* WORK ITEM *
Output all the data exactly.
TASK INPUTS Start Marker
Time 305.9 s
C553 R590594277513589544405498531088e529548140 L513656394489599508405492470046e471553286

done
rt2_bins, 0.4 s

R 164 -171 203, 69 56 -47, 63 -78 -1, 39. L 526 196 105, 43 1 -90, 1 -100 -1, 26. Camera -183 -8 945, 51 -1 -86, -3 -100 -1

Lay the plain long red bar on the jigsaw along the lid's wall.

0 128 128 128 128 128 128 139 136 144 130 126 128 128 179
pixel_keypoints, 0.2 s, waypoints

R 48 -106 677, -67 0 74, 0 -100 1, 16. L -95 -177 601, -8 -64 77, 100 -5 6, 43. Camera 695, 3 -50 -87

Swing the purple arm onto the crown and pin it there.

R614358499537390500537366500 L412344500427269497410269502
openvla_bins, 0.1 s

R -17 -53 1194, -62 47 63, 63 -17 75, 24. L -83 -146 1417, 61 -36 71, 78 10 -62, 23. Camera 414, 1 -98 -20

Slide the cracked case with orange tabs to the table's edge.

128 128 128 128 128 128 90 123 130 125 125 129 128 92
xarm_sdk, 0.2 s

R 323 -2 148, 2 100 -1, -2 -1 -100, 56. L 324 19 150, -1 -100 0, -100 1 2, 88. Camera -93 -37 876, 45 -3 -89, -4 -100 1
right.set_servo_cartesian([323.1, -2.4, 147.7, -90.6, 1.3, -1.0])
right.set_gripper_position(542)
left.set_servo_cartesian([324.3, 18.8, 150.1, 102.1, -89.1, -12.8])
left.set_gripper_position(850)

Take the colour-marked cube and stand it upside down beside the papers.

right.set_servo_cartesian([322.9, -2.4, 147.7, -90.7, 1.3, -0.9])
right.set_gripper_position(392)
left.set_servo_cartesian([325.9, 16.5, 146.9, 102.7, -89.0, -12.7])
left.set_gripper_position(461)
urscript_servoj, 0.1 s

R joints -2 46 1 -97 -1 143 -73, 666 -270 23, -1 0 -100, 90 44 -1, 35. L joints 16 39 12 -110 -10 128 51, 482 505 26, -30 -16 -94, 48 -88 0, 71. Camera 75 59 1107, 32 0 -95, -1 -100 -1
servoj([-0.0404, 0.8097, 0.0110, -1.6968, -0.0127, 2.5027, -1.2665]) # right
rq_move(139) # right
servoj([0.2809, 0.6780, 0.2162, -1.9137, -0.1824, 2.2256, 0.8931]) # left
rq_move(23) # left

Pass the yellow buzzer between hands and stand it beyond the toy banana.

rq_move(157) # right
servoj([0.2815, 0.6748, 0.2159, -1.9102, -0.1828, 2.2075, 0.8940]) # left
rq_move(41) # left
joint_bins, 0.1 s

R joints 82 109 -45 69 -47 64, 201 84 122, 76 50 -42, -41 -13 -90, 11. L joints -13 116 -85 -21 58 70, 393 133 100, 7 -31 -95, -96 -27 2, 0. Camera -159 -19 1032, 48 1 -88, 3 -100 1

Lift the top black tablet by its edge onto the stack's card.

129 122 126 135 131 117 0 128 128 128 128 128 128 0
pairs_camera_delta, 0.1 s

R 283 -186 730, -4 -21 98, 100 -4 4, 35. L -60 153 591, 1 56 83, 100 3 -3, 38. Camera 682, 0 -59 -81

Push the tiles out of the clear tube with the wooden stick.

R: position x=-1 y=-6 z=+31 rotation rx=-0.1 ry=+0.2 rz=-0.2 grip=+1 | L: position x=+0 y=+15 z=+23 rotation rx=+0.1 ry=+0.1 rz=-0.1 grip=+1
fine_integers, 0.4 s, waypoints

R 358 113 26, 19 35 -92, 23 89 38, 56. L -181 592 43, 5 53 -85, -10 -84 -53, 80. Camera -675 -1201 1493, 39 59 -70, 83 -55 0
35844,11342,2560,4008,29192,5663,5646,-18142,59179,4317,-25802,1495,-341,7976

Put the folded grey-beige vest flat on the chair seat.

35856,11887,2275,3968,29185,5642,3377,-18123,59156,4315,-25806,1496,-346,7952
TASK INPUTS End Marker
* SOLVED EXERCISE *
Time 305.9 s
C553 R590594277513589544405498531088e529548140 L513656394489599508405492470046e471553286

done
rt2_bins, 0.4 s

R 164 -171 203, 69 56 -47, 63 -78 -1, 39. L 526 196 105, 43 1 -90, 1 -100 -1, 26. Camera -183 -8 945, 51 -1 -86, -3 -100 -1

Lay the plain long red bar on the jigsaw along the lid's wall.

0 128 128 128 128 128 128 139 136 144 130 126 128 128 179
pixel_keypoints, 0.2 s, waypoints

R 48 -106 677, -67 0 74, 0 -100 1, 16. L -95 -177 601, -8 -64 77, 100 -5 6, 43. Camera 695, 3 -50 -87

Swing the purple arm onto the crown and pin it there.

R614358499537390500537366500 L412344500427269497410269502
openvla_bins, 0.1 s

R -17 -53 1194, -62 47 63, 63 -17 75, 24. L -83 -146 1417, 61 -36 71, 78 10 -62, 23. Camera 414, 1 -98 -20

Slide the cracked case with orange tabs to the table's edge.

128 128 128 128 128 128 90 123 130 125 125 129 128 92
xarm_sdk, 0.2 s

R 323 -2 148, 2 100 -1, -2 -1 -100, 56. L 324 19 150, -1 -100 0, -100 1 2, 88. Camera -93 -37 876, 45 -3 -89, -4 -100 1
right.set_servo_cartesian([323.1, -2.4, 147.7, -90.6, 1.3, -1.0])
right.set_gripper_position(542)
left.set_servo_cartesian([324.3, 18.8, 150.1, 102.1, -89.1, -12.8])
left.set_gripper_position(850)

Take the colour-marked cube and stand it upside down beside the papers.

right.set_servo_cartesian([322.9, -2.4, 147.7, -90.7, 1.3, -0.9])
right.set_gripper_position(392)
left.set_servo_cartesian([325.9, 16.5, 146.9, 102.7, -89.0, -12.7])
left.set_gripper_position(461)
urscript_servoj, 0.1 s

R joints -2 46 1 -97 -1 143 -73, 666 -270 23, -1 0 -100, 90 44 -1, 35. L joints 16 39 12 -110 -10 128 51, 482 505 26, -30 -16 -94, 48 -88 0, 71. Camera 75 59 1107, 32 0 -95, -1 -100 -1
servoj([-0.0404, 0.8097, 0.0110, -1.6968, -0.0127, 2.5027, -1.2665]) # right
rq_move(139) # right
servoj([0.2809, 0.6780, 0.2162, -1.9137, -0.1824, 2.2256, 0.8931]) # left
rq_move(23) # left

Pass the yellow buzzer between hands and stand it beyond the toy banana.

rq_move(157) # right
servoj([0.2815, 0.6748, 0.2159, -1.9102, -0.1828, 2.2075, 0.8940]) # left
rq_move(41) # left
joint_bins, 0.1 s

R joints 82 109 -45 69 -47 64, 201 84 122, 76 50 -42, -41 -13 -90, 11. L joints -13 116 -85 -21 58 70, 393 133 100, 7 -31 -95, -96 -27 2, 0. Camera -159 -19 1032, 48 1 -88, 3 -100 1

Lift the top black tablet by its edge onto the stack's card.

129 122 126 135 131 117 0 128 128 128 128 128 128 0
pairs_camera_delta, 0.1 s

R 283 -186 730, -4 -21 98, 100 -4 4, 35. L -60 153 591, 1 56 83, 100 3 -3, 38. Camera 682, 0 -59 -81

Push the tiles out of the clear tube with the wooden stick.

R: position x=-1 y=-6 z=+31 rotation rx=-0.1 ry=+0.2 rz=-0.2 grip=+1 | L: position x=+0 y=+15 z=+23 rotation rx=+0.1 ry=+0.1 rz=-0.1 grip=+1
fine_integers, 0.4 s, waypoints

R 358 113 26, 19 35 -92, 23 89 38, 56. L -181 592 43, 5 53 -85, -10 -84 -53, 80. Camera -675 -1201 1493, 39 59 -70, 83 -55 0
35844,11342,2560,4008,29192,5663,5646,-18142,59179,4317,-25802,1495,-341,7976

Put the folded grey-beige vest flat on the chair seat.

35856,11887,2275,3968,29185,5642,3377,-18123,59156,4315,-25806,1496,-346,7952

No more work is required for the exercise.